Gritting her teeth, Irene answered, "Blindfold me then."

"Corporal," Carrera ordered.

One of the escorts from Fernandez's section took a black blindfold from his pocket and placed it over the woman's eyes. Then he spun her around several times, in both directions. At Carrera's summons a four wheel drive vehicle pulled up, into which the woman was helped. The vehicle sped off, doing several otherwise unnecessary turns, before stopping at one wall.

Temujin was helped out of the vehicle, spun more, and her blindfold removed.

"From here, go where you like," Carrera said. "We're just along for the ride."

After almost two hours of aimless wandering during which Temujin saw nothing, Carrera's attention was caught by Siegel, standing at a camp street corner. Siegel gave the thumbs up.

"Ms. Temujin, you really want to see our POW compound, don't you?" Carrera asked. His finger pointed down one street. "It's just down that way, about a quarter of a mile."

"You mean now that you've had to chance to hide the evidence," she growled.

"We've hidden absolutely nothing," Carrera assured her.

Gathering her soiled dignity about her-representatives of major cosmopolitan progressive organizations like Amnesty were used to more respect!-she walked in the direction indicated.

Irene Temujin first heard the screams when she reached a point about one hundred meters from the separately walled compound. She began to hurry. The guards at the gate attempted to bar her way until Carrera signaled that it was all right for her to enter. Once past that inside gate, the screaming grew oppressively loud.

A row of five gallows, wire nooses hanging empty, stood just inside the gate. They were low structures, each with a stool underneath, obviously intended to let their victims strangle rather than to mercifully break their necks. Temujin almost retched at seeing them.

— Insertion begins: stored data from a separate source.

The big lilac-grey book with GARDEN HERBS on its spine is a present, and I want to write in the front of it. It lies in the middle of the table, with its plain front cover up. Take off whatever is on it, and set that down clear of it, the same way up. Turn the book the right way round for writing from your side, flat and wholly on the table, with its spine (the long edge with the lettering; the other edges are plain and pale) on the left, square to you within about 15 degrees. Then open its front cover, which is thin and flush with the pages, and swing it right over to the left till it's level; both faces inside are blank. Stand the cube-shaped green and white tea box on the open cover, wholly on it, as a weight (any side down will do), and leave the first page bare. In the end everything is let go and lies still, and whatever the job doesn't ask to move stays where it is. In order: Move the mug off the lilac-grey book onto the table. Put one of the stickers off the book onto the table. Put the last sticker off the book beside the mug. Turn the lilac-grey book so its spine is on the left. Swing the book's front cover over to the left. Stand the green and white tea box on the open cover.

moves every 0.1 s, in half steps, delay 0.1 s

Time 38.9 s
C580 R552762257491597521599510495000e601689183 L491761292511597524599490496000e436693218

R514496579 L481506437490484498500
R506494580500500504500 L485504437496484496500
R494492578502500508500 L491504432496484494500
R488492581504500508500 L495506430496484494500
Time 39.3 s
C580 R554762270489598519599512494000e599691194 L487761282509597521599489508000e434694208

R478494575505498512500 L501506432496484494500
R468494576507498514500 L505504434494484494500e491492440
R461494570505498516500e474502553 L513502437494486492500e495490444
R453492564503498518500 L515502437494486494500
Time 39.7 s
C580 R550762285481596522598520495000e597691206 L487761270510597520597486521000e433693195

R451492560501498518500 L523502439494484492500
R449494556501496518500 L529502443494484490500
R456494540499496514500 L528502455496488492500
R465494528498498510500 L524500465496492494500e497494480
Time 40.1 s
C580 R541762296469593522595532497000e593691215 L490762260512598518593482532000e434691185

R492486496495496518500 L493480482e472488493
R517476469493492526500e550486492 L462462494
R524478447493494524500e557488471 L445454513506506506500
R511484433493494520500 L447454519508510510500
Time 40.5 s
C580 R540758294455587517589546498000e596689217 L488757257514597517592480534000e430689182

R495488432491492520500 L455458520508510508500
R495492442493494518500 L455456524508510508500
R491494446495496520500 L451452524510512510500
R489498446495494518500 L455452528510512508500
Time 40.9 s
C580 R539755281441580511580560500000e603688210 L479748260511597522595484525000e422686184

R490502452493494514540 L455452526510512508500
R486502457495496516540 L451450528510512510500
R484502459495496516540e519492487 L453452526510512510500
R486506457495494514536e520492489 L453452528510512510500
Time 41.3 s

Worse was the stink. As soon as Temujin entered the adobe building nearest the gate her nostrils were assailed with the mixed smell of feces, piss, blood, and burnt pork. Once again, a guard made as if to bar her way until Carrera signaled that she was to be allowed in.

Once inside, she saw four men, their arms bound behind them, hanging by those arms from meat hooks attached to the wooden beams of the ceiling. The men's heads hung low, the very picture of abject misery, while their toes barely touched the floor.

"Would you like to record their faces?" Carrera asked genially. When she didn't answer immediately he walked up to the nearest of the hanging men and, grabbing him by the hair, lifted his face for the camera.

Temujin was so shocked she didn't even wonder at Carrera's arrogance in showing her all this horror. Doesn't realize I'm from Amnesty? Or that I have pull around the globe?

"Be sure to get this, gentlemen," he told the camera team. "Ms. Temujin will want it all recorded." He did the same with each of the others.

"Irene, would you like to see the rest?"

Normally tawny face gone white with horror, the woman gulped and answered, "Yes."

In the next cell, a small room showed a half naked man bound to a metal chair. Wires led from a field telephone to the floor where they were lost in a mass of wires. Wires also were attached directly to the prisoner's genitals. A Sumeri, in the uniform of Sada's brigade, asked questions of the bound prisoner. When answers were not forthcoming, another Sumeri sitting at the table began to turn the crank on the field phone. The bound prisoner screamed and writhed piteously. There was a puddle of urine on the floor. A smell of overripe shit escaped the cell's small window.

The next cell showed a man on a wooden table. Another interrogator asked questions while an assistant played a blowtorch over the far side of the prisoner's leg, farthest away from the door. The screaming was absolutely hideous and nauseating. There was an overwhelming smell of burnt pork.

Temujin turned and began to storm out. Before she made it she bent over suddenly, adding the smell of her own vomit to the sickening stench that pervaded the facility.

Babel, Hotel Ishtar, 21/7/461 AC

Carrera had provided an escort for Irene all the way to Babel. "It would never do," he explained, "for you to be killed in my ZOR." At least once we've accepted you in and assumed a sort of tacit responsibility. The escort had consisted of two light wheel vehicles and a heavier truck with a tarp pulled over it. Fernandez had volunteered to serve as escort officer.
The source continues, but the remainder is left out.